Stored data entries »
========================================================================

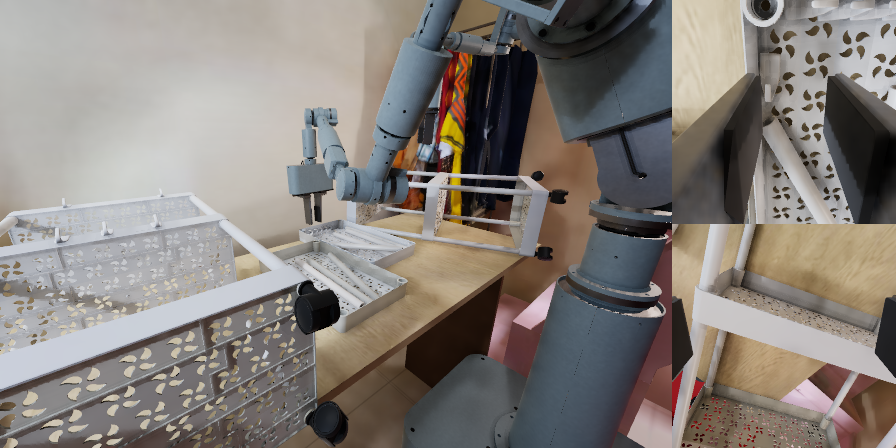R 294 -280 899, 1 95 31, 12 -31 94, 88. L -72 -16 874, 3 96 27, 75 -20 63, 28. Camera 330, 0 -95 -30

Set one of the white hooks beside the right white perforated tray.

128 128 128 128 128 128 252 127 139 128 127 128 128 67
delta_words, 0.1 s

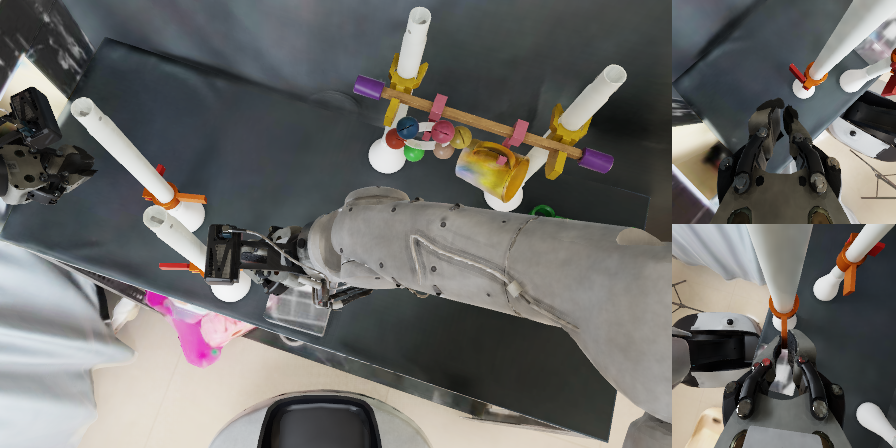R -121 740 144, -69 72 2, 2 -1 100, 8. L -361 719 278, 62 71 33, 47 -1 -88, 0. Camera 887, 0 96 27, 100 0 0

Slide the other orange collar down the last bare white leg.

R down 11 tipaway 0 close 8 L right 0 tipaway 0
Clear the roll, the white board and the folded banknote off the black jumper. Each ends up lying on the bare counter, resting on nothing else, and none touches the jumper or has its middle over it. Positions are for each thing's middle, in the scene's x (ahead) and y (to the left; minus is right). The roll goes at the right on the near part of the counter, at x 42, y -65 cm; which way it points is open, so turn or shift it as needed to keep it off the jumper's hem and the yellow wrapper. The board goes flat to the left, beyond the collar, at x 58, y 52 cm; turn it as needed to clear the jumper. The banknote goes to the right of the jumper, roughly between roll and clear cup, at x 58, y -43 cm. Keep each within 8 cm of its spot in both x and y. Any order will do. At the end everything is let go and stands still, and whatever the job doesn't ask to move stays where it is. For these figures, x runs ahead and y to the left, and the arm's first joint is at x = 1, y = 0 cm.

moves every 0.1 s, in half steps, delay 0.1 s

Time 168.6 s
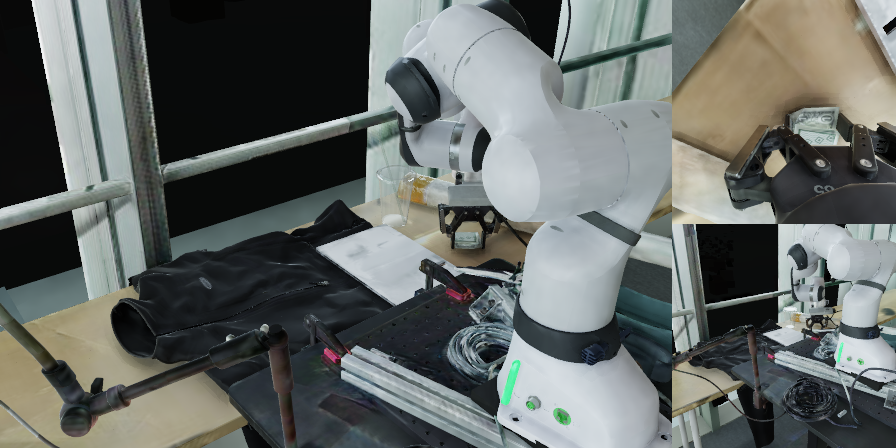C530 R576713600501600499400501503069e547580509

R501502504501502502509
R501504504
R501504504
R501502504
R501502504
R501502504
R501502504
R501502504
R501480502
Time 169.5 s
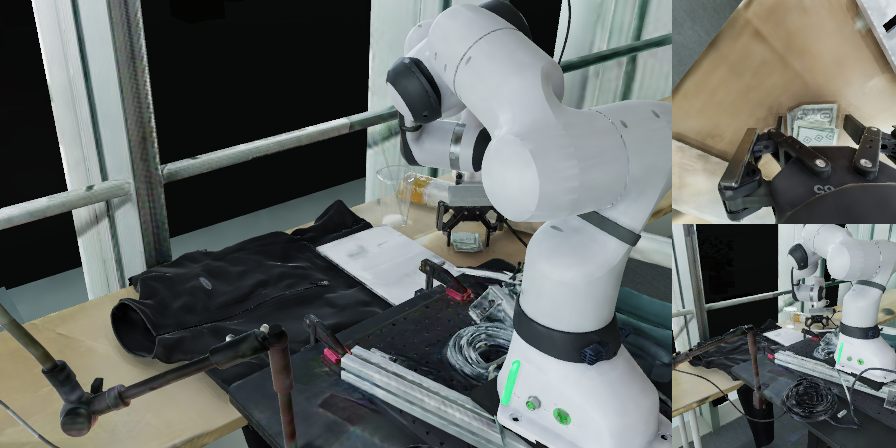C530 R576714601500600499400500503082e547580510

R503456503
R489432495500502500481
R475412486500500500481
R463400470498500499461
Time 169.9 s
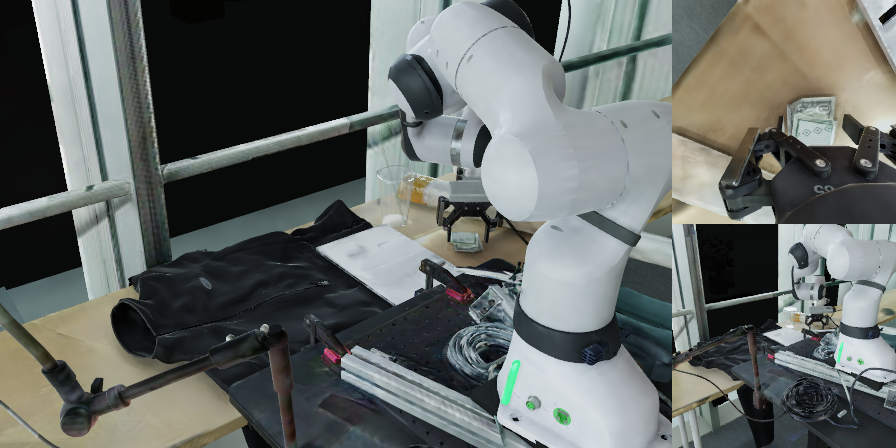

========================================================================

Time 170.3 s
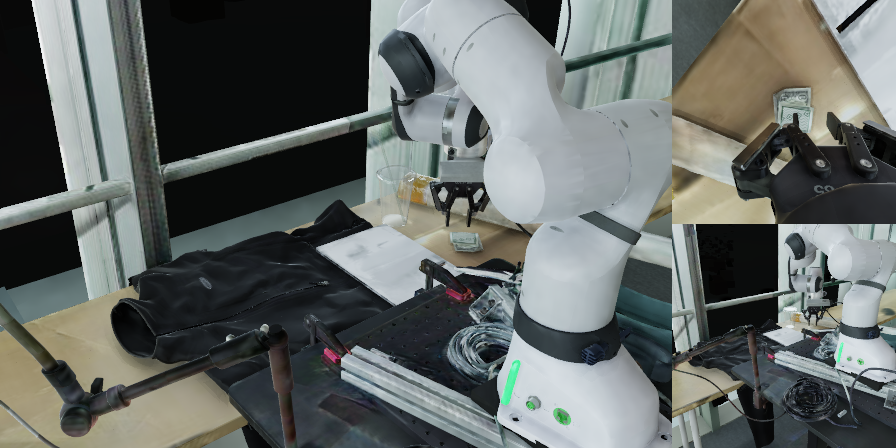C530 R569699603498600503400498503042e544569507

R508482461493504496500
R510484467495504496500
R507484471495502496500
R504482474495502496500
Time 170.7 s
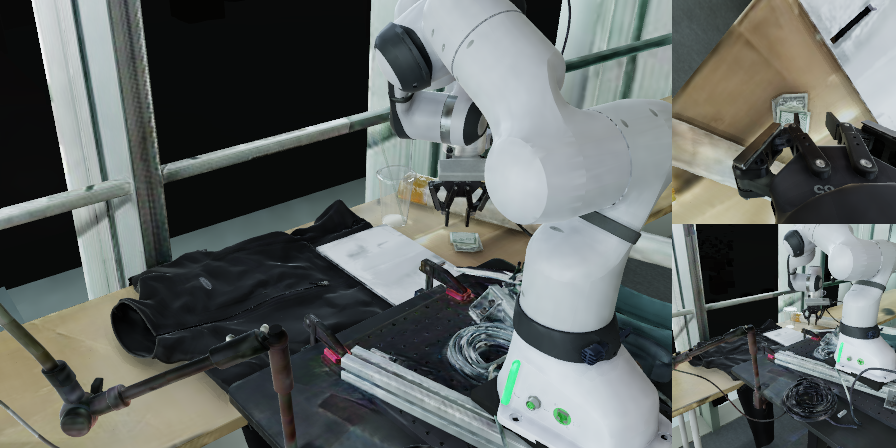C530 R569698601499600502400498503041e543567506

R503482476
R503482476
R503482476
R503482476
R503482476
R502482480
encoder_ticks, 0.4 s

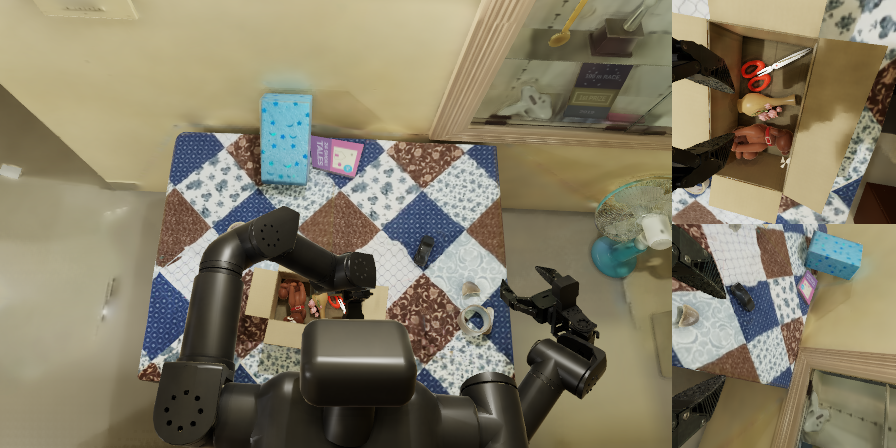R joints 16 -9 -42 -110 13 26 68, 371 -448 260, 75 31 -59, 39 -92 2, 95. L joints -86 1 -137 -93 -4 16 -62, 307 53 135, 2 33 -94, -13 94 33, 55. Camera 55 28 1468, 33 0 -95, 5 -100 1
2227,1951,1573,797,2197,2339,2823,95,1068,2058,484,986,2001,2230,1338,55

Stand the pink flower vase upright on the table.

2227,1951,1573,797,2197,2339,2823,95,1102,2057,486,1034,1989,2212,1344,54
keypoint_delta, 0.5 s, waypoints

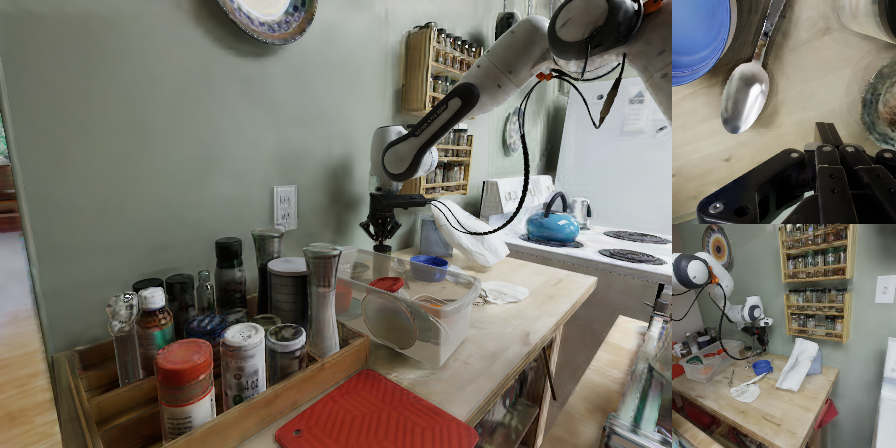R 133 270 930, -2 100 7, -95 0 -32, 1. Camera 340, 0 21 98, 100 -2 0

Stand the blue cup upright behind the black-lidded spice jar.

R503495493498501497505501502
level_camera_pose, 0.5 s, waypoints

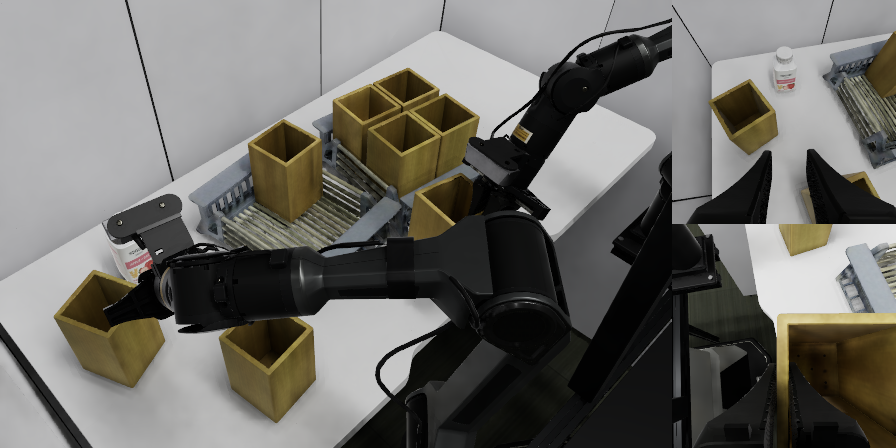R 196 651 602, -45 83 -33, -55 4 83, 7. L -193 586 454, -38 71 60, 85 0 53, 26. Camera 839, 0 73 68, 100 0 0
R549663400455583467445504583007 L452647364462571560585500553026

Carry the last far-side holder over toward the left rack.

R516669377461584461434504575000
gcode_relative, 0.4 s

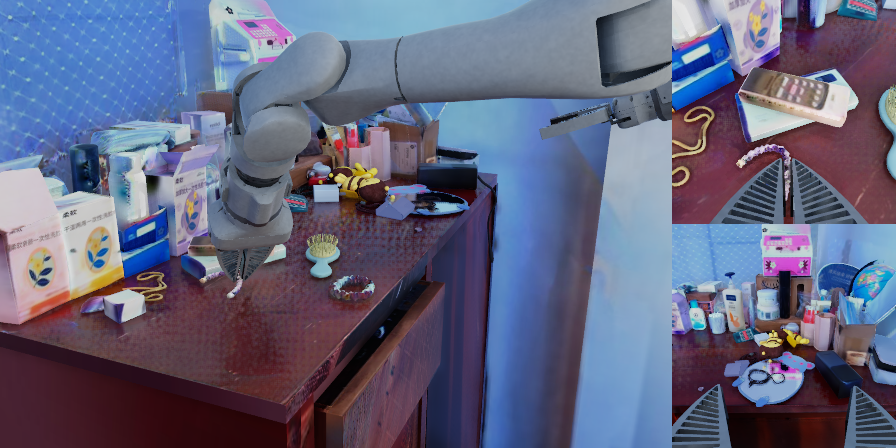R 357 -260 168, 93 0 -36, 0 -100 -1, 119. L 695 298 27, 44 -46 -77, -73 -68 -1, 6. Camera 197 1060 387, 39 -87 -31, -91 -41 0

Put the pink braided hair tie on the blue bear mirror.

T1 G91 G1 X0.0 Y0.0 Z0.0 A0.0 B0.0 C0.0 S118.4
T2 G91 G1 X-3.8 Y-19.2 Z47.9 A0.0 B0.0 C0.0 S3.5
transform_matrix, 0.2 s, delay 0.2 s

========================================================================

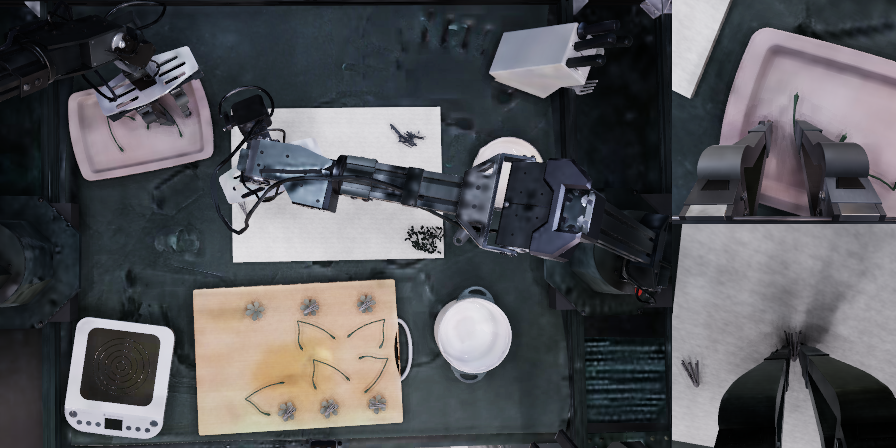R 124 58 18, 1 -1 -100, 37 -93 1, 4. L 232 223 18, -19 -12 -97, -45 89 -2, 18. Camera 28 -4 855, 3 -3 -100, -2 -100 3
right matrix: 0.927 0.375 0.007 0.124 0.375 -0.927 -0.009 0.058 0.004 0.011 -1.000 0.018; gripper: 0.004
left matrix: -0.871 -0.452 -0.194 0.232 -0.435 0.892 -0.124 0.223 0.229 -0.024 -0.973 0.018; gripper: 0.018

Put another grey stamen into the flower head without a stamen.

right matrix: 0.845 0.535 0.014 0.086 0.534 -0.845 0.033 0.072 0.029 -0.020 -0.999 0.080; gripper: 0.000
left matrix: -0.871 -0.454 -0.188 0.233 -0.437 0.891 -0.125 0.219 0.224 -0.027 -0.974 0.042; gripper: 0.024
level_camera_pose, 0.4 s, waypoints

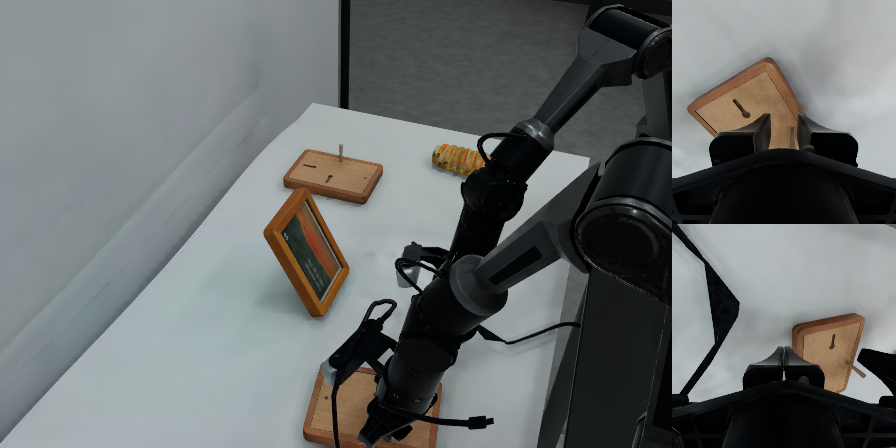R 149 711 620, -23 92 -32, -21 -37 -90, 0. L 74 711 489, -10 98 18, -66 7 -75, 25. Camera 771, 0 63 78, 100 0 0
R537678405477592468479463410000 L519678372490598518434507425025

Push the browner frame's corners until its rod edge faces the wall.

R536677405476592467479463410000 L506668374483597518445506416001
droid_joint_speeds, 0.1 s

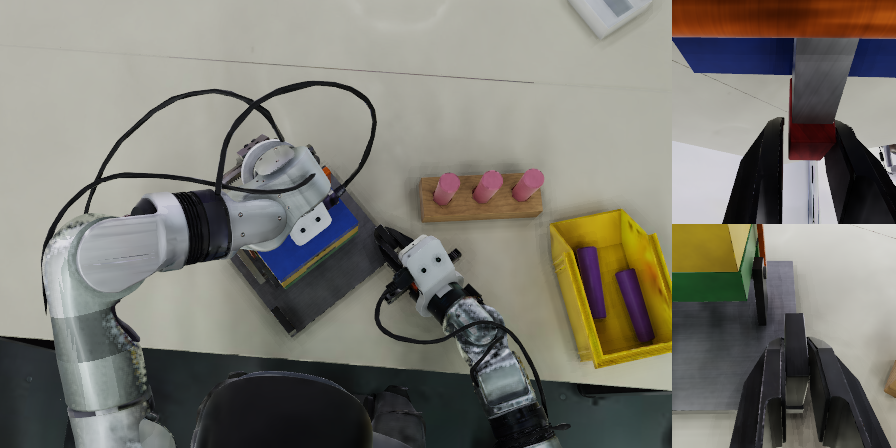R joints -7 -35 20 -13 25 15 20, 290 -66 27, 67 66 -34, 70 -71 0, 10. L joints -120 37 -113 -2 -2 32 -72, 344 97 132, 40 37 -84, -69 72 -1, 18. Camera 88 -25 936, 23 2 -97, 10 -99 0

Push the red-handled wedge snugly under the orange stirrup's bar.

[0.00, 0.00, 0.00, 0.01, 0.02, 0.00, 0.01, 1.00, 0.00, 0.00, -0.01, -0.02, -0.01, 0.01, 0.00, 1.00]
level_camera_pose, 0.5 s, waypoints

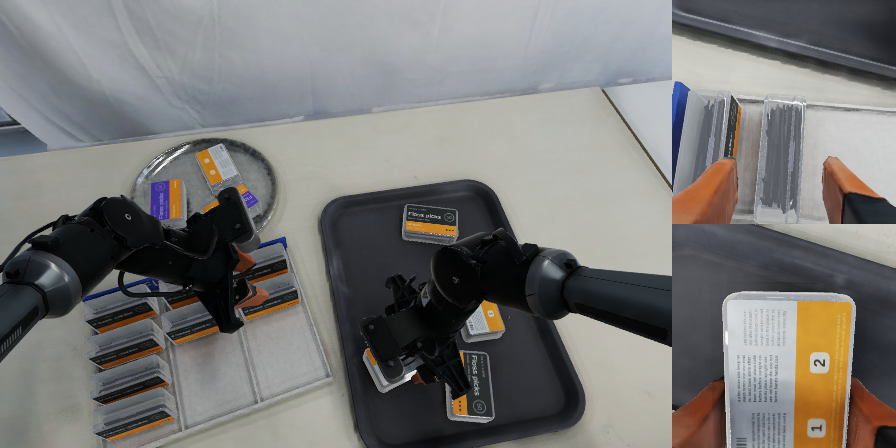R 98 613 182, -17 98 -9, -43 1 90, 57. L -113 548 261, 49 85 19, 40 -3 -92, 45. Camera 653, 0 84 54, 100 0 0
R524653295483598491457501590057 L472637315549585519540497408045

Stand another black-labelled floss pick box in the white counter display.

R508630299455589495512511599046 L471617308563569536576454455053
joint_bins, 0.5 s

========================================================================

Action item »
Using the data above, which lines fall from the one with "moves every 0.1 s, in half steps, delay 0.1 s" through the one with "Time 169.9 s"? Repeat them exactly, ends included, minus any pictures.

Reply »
moves every 0.1 s, in half steps, delay 0.1 s

Time 168.6 s
C530 R576713600501600499400501503069e547580509

R501502504501502502509
R501504504
R501504504
R501502504
R501502504
R501502504
R501502504
R501502504
R501480502
Time 169.5 s
C530 R576714601500600499400500503082e547580510

R503456503
R489432495500502500481
R475412486500500500481
R463400470498500499461
Time 169.9 s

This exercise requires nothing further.